Must keep up my German. Until recently I
was London correspondent for the Munich-based news weekly, Focus, and
was fluent, though never bilingual. Unfortunately, synaptic connections
are beginning to fizzle. I miss my old colleagues and would call them
for a little light German practice, but they’ll be in meltdown. The Sun
has published a photo of Prince Harry dressed in a Nazi uniform. This
merits only the briefest of items in Time but their phones will be
ringing off the hook. Not that it’s quiet here. My primary role is as
senior editor but this week I’m thrust back into reporting. Time’s
London bureau chief, Jef McAllister, has been delayed on his return
from holiday.

His deputy, Helen Gibson, and I have started to
research a four-pager about the latest spat between Tony Blair and
Gordon Brown. We assume Jef will transform our contributions into one
of his deft analyses until editor-inchief, Eric Pooley, explains that
Jef has been further detained and asks me to write the piece.

This
is my first article for Time. I consider wimping out of a long-arranged
dinner in North London, but decide that would be craven. Switch off
computer at 8.15 and head to Hampstead, resolved to leave by 11. At the
latest.

14.01.05

The early morning Thames flows past my office window in soft focus. Good evening, but I didn’t fall into bed until 2am.

After
four hours of sleep, I’m back at the terminal, doing my best to
concentrate on British politics, but thinking about this week’s cover
story instead. It’s about sleep and why our brains need it to function
effectively.

Still, the Blair-Brown story writes itself and I complete a first draft before our 10am conference. Eric tells me it’s “writers’

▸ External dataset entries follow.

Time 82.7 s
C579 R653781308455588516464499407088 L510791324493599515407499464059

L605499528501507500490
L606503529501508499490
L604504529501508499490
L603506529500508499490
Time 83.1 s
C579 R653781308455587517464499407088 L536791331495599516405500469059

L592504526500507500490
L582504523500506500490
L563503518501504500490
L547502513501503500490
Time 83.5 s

privilege” to miss the meeting but I stay put, enjoying the brainstorming and the deadpan humour that accompanies it.

As
a tyro reporter at The Economist, I was intimidated into silence as my
predominantly male, public-school-and- Oxbridge-educated colleagues
squared off with displays of rhetoric. At Time, a collegiate atmosphere
encourages contributions from younger staff members and there’s a good
balance of the sexes too.

Eric is complimentary about my draft but requests changes.

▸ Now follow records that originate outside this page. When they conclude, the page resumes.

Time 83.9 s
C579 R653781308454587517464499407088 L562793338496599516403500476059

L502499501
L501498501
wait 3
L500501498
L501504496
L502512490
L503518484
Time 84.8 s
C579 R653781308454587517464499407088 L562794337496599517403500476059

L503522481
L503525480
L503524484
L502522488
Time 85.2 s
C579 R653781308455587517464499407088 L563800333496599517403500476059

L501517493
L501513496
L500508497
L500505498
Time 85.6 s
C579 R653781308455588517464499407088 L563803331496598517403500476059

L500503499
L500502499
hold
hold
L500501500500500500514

I watch my piece progress through the editing process, agree with most alterations, but wonder if the text hasn’t lost pace.

Then
I remember one of the silliest complaints ever levelled at my editing:
that I had “disrupted the delicate internal rhythm of the sentences” –
and this from a dull writer. As an editor, I try to guard against
excessive interventionism, but journalists can be precious as hell.

16.01.05

A
quiet weekend. I’ll work next Saturday and the one after while
colleagues attend Davos. Lounge about while a writer from The
Independent interviews my husband and fellow members of his rock group,
Gang of Four, about their forthcoming tour. Music journalists
substitute alcohol for flattery and banter for questions, aiming to get
their subjects drunk and anecdotalising. Today the ploy succeeds.

17.01.05

Run
from Time’s morning conference to the Foreign Press Association for a
series of meetings in my capacity as FPA President. We discuss plans
for the UK elections. Foreign correspondents will get an even rougher
deal from the political parties once the election is called – Alastair
Campbell summed up their attitude when he dubbed us the “no-votes
press”. The FPA will help members by organising briefings and access to
events and running an election news service.

The committee
decides to appoint a British journalist with good Westminster
connections to coordinate our elections support. Return to the office
then on to the opening of an exhibition, Colour My World.

Artist
and critic Matthew Collings publicly interviews one of the other
exhibitors. It’s a cerebral exercise expressed in deceptively demotic
language, shedloads of theories but no attempt to reach a conclusion.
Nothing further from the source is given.